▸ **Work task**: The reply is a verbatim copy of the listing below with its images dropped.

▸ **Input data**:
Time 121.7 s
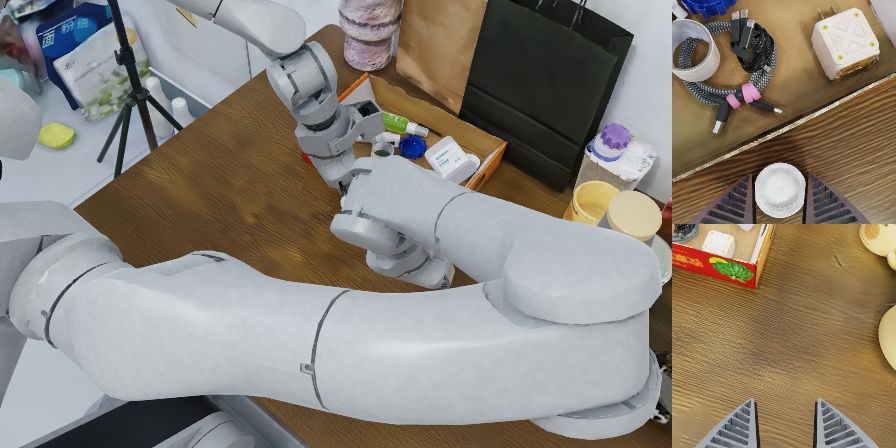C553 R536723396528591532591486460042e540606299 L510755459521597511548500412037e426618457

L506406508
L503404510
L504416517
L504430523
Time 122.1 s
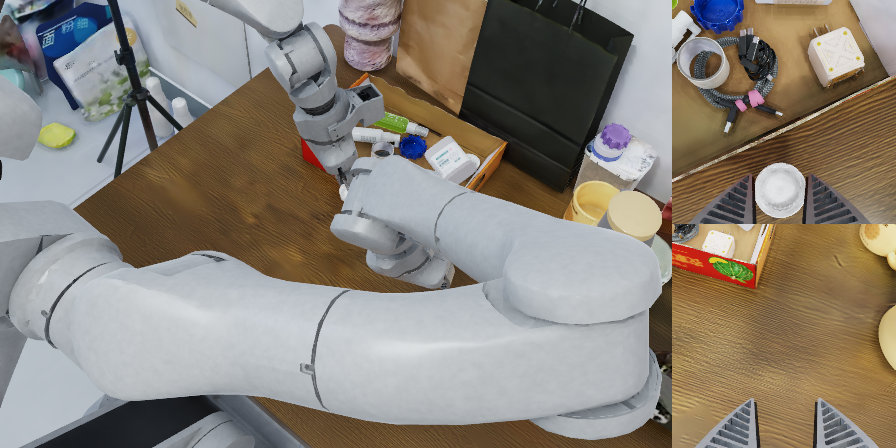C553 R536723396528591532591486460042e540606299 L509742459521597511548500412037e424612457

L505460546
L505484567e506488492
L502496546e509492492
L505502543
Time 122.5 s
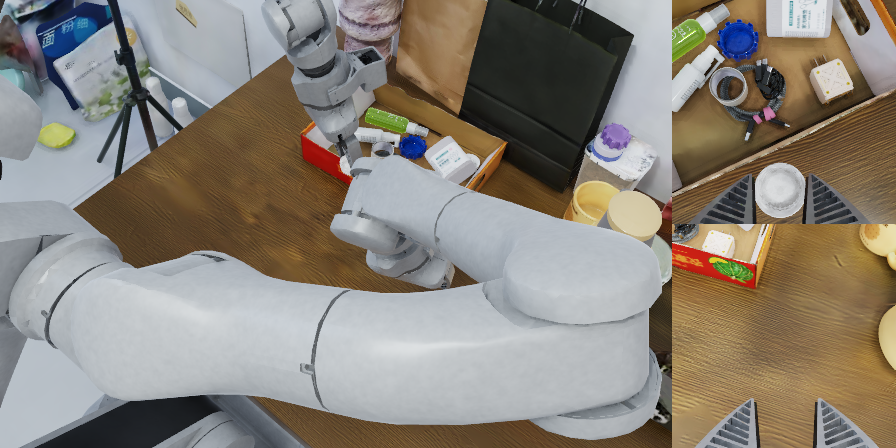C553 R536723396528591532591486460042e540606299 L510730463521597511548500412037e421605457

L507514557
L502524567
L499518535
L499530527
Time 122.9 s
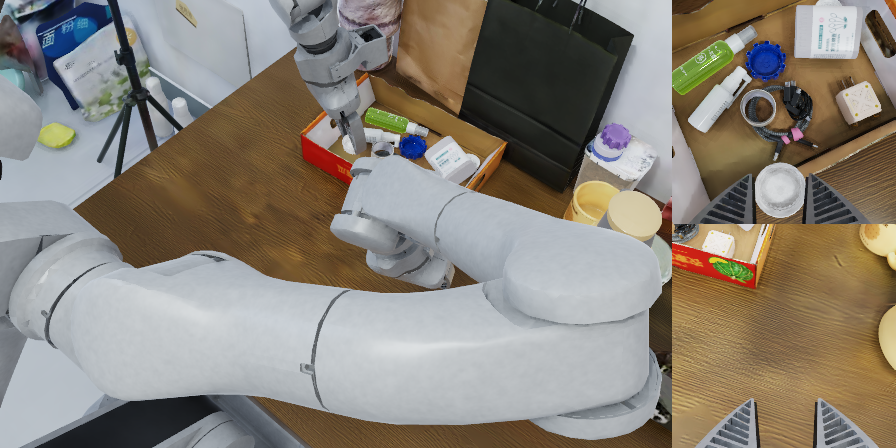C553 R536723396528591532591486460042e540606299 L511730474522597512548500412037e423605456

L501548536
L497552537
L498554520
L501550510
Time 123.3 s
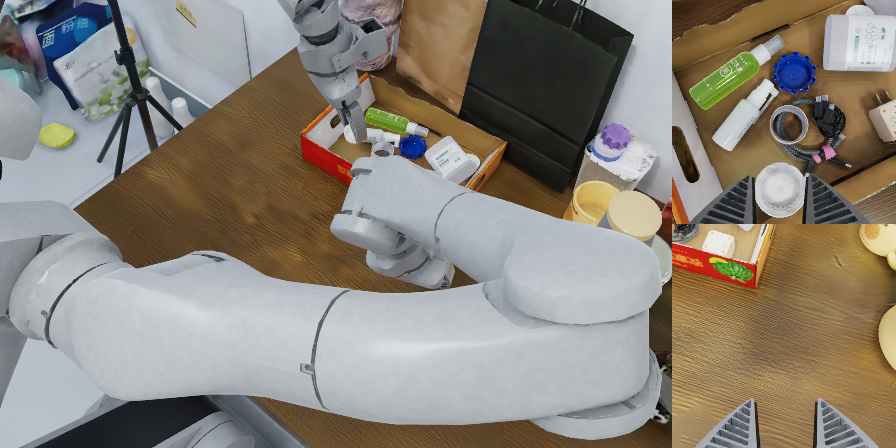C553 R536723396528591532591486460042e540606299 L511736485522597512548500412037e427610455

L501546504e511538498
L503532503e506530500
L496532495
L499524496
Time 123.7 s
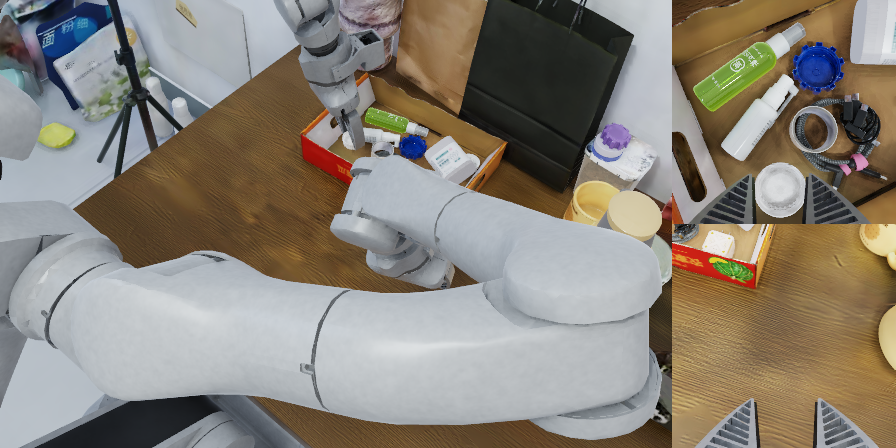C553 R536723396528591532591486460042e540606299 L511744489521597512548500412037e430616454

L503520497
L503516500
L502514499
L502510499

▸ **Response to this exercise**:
Time 121.7 s
C553 R536723396528591532591486460042e540606299 L510755459521597511548500412037e426618457

L506406508
L503404510
L504416517
L504430523
Time 122.1 s
C553 R536723396528591532591486460042e540606299 L509742459521597511548500412037e424612457

L505460546
L505484567e506488492
L502496546e509492492
L505502543
Time 122.5 s
C553 R536723396528591532591486460042e540606299 L510730463521597511548500412037e421605457

L507514557
L502524567
L499518535
L499530527
Time 122.9 s
C553 R536723396528591532591486460042e540606299 L511730474522597512548500412037e423605456

L501548536
L497552537
L498554520
L501550510
Time 123.3 s
C553 R536723396528591532591486460042e540606299 L511736485522597512548500412037e427610455

L501546504e511538498
L503532503e506530500
L496532495
L499524496
Time 123.7 s
C553 R536723396528591532591486460042e540606299 L511744489521597512548500412037e430616454

L503520497
L503516500
L502514499
L502510499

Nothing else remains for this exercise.